>>82882949
>i thought i made peace with it but i guess i haven't.
Yeah... I haven't either, honestly. I always feel like it's selfish of me to do good things because I think I'm just doing them so I can feel better about myself. Acceptance is hard, let alone when it comes to something like selfishness which I care way too much about for some reason.
>i genuinely don't know how to not hate myself.

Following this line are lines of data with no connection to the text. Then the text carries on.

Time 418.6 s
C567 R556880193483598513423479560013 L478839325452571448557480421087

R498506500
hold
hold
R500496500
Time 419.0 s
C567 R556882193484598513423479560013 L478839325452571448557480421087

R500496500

I don't think this is weird at all! I am exactly the same way. It's why I haven't really written some concrete instructions for you on how to not hate yourself... I would have if I knew what they were. I can only not hate myself logically, if you know what I mean. Like, if I try to take an objective view of the situation, then I see that I'm not really worse than most other people, so there's no reason to hate myself if I don't hate those people. But that's about all I've been able to achieve, I still can't actually feel like I'm an okay person on an emotional level. I'm just kinda hoping that with enough reminders of the objective facts of the situation it would eventually get through to my brain and it would stop assaulting me with constant put-downs. I do think it's helped a little over the years, my self-hating episodes don't last as long as they used to I don't think. But I can't guarantee it would work for you honestly...
>"you're awesome" to myself
I haaaaaate that and don't think it works at all, so no I'm not suggesting that.

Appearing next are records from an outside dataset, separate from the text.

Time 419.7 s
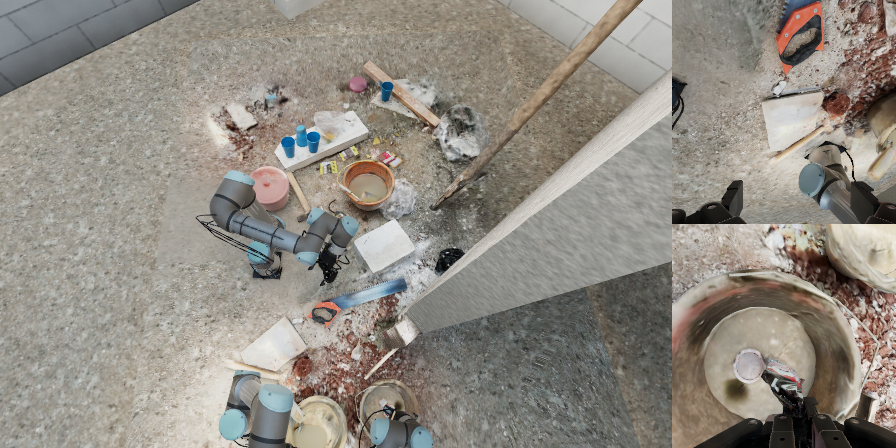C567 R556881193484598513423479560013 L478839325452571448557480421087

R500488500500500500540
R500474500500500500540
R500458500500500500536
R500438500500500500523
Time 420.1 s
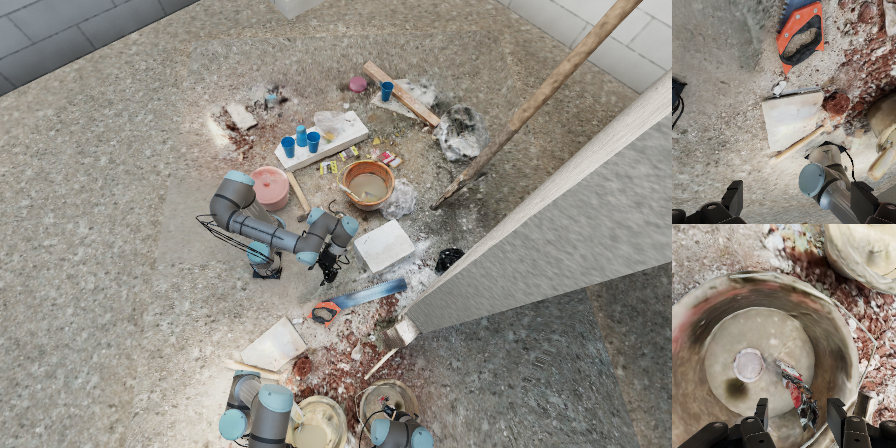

>can't even fathom an existence where I don't loathe my guts
You'd need to forgive yourself somehow I think. Perhaps the threads you make might help with that, both because you are doing something good and because you get to be kind to other Anons which I think can translate back to being a little nicer to yourself as well. Hopefully. So you're doing good on that front I think!
>i also don't believe everyone gets happy endings
Can't disagree there... I just have a lot of (maybe naive) hope I suppose.